XIX Domingo del T.O. (Mt 14, 22-33) - Ciclo A: Por A. Pronzato


Por A. Pronzato

La ley de los espacios en blanco

El predicador no conocía la cueva de Elías

El otro día participaba en la Eucaristía dominical de incógnito, en medio del pueblo de Dios (una costumbre que me suelo practicar cuando voy al extranjero), en un país que me gusta mucho y en una catedral que, a pesar de su grandiosidad, nunca llega a intimidarme. Se puso a mi lado en el banco una señora que, después de hacer la señal de la cruz, me susurró al oído:

-Buenos días, señor...

Aquel detalle me calentó el corazón (algo que puede pasar ¡hasta en una asamblea litúrgica!).

Señalo, para evitar equívocos, que aquella mujer habría encendido ya al menos veinte velas del lampadario.

Y vino luego el sermón. Por desgracia, el calor se disipó enseguida. El sacerdote empezó a tronar contra una fantasmagórica «teología del silencio de Dios», contra la cual, visto el ardor que ponía, debía tener pendiente alguna cuestión personal.

Cuanto más se acaloraba, tanto más me enfriaba yo y me sentía molesto.

El efecto benéfico del «buenos días, señor» había desaparecido por completo.

Lo oía gritar (más que dirigirse a la gente, parecía que sus interlocutores fueran aquellos teólogos, responsables de todas las calamidades del mundo moderno):

«¡Que no digan tonterías! Dios no se calla, Dios nunca ha guardado silencio. Dios habla. Y hasta grita...».

Me resultaba un tanto indigesta la imagen de un Dios que no dejaba de hablar. Pero el predicador, sin tener en cuenta mi repugnancia, seguía impertérrito acalorándose cada vez más:

«Su voz es la más fuerte que pueda oírse en el mundo. Se impone a todas las demás. Somos nosotros los que no queremos oír, los que nos hacemos los sordos...».
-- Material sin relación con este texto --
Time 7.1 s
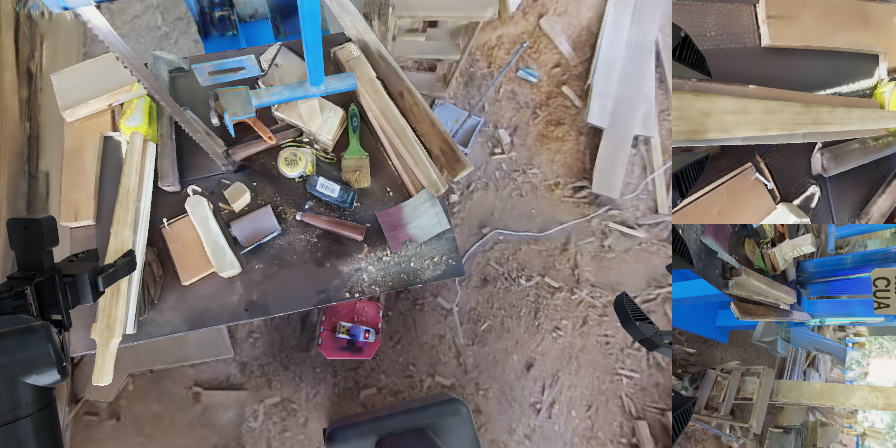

Crucé furtivamente mi mirada con la mirada un poco atónita de la mujer. Me hizo un signo con la mano que parecía indicar resignación. O acaso se sentía culpable... o desafortunada...; y quería saber si quizás también yo estaba un poco sordo, o desconcertado, o simplemente era poco afortunado.

Le devolví una media sonrisa, lo más tranquilizante que pude, que intentaba decir: «¿Qué le vamos a hacer? Por lo visto, a veces se nos cruzan los cables».

Pensaba en Auschwitz. Me resultaba difícil imaginar que las víctimas, antes de «pasar por el camino», hubieran oído «gritar» a Dios. Pensaba en los desiertos de los antiguos monjes. Y no recordaba si alguno de aquellos solitarios se quejó alguna vez de que Dios levantara la voz.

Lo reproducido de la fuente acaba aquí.